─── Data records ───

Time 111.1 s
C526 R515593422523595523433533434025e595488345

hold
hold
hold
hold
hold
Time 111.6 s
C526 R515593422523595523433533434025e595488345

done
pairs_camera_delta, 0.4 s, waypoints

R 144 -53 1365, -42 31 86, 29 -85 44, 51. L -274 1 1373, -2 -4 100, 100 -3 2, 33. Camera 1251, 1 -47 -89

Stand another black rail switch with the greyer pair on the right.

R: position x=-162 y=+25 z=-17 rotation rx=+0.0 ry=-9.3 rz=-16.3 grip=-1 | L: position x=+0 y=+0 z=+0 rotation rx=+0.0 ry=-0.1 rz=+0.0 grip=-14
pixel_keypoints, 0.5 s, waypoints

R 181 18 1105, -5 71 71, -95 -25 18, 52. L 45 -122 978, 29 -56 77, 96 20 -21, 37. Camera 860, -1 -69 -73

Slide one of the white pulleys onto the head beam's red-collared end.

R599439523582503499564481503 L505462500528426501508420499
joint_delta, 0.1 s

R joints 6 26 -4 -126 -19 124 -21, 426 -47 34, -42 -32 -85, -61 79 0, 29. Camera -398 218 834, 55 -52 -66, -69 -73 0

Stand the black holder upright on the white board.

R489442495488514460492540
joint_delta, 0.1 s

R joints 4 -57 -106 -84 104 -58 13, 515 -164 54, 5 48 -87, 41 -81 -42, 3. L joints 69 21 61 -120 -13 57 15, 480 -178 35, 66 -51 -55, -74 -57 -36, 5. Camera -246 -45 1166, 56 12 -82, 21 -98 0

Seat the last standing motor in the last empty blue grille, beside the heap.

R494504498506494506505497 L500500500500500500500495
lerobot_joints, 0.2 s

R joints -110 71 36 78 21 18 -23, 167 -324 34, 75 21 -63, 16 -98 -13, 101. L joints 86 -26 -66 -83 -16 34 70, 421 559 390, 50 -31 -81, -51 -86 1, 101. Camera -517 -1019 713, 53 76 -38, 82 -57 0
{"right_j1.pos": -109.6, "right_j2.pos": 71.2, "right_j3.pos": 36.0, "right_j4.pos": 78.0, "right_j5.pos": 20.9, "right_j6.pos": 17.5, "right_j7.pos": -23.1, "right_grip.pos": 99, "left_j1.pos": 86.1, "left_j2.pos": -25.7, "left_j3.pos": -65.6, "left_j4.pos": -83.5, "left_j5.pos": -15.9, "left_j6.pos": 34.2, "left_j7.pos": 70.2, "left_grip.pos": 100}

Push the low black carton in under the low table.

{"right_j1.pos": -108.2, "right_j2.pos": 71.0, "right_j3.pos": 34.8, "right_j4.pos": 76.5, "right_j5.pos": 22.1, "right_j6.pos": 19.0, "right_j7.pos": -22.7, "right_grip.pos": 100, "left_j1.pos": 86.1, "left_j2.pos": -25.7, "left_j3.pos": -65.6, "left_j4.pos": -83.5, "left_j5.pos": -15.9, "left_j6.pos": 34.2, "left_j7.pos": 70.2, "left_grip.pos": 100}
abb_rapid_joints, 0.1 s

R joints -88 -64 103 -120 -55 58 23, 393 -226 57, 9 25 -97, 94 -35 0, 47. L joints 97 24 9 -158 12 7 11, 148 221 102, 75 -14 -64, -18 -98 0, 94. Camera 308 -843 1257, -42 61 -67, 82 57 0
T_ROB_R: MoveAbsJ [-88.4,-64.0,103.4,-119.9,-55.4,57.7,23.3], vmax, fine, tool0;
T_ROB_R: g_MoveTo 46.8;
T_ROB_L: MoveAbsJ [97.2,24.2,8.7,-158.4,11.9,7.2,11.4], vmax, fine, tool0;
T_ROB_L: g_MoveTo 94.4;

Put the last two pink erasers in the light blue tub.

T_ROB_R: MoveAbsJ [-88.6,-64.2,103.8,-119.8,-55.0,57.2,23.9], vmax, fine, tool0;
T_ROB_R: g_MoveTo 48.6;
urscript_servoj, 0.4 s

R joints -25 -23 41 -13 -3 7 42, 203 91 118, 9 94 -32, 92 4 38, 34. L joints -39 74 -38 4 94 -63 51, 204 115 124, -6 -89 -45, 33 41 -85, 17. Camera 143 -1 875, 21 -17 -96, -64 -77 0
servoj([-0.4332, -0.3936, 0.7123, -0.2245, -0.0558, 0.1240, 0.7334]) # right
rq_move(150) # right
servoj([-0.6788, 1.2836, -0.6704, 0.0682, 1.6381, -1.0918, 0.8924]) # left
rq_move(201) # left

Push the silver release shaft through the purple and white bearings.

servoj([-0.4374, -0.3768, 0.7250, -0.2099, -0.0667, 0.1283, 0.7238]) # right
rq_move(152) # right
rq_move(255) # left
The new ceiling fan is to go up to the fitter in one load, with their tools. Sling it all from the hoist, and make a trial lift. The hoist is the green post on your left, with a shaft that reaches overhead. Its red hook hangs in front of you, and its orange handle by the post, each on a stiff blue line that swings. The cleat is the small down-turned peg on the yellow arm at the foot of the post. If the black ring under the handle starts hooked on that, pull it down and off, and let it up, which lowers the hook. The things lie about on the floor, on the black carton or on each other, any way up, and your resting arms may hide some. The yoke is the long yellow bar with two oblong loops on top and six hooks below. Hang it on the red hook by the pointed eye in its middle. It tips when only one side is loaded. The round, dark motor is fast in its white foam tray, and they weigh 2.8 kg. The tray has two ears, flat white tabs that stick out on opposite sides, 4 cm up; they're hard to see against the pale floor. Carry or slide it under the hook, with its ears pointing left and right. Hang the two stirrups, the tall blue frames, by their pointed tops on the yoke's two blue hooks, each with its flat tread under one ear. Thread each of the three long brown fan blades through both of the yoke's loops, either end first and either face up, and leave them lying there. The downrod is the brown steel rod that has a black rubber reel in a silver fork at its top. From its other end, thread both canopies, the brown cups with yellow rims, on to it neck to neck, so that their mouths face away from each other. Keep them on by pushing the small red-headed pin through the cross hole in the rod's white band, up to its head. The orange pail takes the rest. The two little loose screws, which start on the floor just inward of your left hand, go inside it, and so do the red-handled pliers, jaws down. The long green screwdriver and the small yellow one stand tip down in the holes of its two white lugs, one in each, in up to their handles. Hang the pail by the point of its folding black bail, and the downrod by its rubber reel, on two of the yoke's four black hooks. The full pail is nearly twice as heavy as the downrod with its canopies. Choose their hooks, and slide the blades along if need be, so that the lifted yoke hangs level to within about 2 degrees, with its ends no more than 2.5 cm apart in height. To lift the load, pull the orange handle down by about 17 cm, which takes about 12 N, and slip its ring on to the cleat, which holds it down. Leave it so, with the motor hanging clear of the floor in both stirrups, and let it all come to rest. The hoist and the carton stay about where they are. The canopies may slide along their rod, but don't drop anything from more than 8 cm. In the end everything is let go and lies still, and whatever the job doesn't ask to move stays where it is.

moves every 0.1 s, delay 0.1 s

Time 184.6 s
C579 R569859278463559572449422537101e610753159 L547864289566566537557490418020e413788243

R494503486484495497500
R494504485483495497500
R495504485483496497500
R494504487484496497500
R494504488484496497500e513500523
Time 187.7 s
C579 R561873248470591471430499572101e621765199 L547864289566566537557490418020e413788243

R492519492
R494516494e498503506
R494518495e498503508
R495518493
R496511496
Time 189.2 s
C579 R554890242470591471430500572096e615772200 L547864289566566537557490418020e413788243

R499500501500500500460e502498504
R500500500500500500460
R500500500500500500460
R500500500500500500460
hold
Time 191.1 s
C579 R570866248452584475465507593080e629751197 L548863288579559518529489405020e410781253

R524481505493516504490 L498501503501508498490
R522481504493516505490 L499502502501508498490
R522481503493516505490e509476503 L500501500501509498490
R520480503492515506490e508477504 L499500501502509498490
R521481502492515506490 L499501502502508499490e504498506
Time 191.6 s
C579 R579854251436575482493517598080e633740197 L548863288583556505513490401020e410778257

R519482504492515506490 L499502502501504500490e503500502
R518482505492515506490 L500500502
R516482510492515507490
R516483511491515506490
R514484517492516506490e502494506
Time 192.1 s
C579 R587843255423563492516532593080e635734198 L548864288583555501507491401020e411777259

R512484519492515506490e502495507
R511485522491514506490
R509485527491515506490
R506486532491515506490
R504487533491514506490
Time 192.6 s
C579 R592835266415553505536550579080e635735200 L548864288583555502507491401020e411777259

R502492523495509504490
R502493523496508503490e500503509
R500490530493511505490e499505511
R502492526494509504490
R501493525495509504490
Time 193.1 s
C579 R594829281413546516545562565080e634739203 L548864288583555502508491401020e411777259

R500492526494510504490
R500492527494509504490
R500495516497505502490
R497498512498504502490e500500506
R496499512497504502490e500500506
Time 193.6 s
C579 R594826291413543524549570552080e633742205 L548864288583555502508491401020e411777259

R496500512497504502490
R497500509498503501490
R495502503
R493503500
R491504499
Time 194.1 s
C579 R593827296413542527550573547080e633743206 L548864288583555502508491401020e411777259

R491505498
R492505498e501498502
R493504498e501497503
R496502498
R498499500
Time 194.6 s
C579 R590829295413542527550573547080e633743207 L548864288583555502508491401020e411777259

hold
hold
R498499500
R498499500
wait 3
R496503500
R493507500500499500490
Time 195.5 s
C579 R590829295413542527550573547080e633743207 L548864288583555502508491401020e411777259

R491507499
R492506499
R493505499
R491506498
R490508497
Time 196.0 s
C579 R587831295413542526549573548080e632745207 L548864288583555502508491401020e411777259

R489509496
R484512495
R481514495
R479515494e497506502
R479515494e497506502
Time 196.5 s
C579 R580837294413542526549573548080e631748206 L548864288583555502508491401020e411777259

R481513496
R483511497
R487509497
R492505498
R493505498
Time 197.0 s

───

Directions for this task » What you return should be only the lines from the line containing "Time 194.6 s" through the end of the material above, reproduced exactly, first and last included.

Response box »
Time 194.6 s
C579 R590829295413542527550573547080e633743207 L548864288583555502508491401020e411777259

hold
hold
R498499500
R498499500
wait 3
R496503500
R493507500500499500490
Time 195.5 s
C579 R590829295413542527550573547080e633743207 L548864288583555502508491401020e411777259

R491507499
R492506499
R493505499
R491506498
R490508497
Time 196.0 s
C579 R587831295413542526549573548080e632745207 L548864288583555502508491401020e411777259

R489509496
R484512495
R481514495
R479515494e497506502
R479515494e497506502
Time 196.5 s
C579 R580837294413542526549573548080e631748206 L548864288583555502508491401020e411777259

R481513496
R483511497
R487509497
R492505498
R493505498
Time 197.0 s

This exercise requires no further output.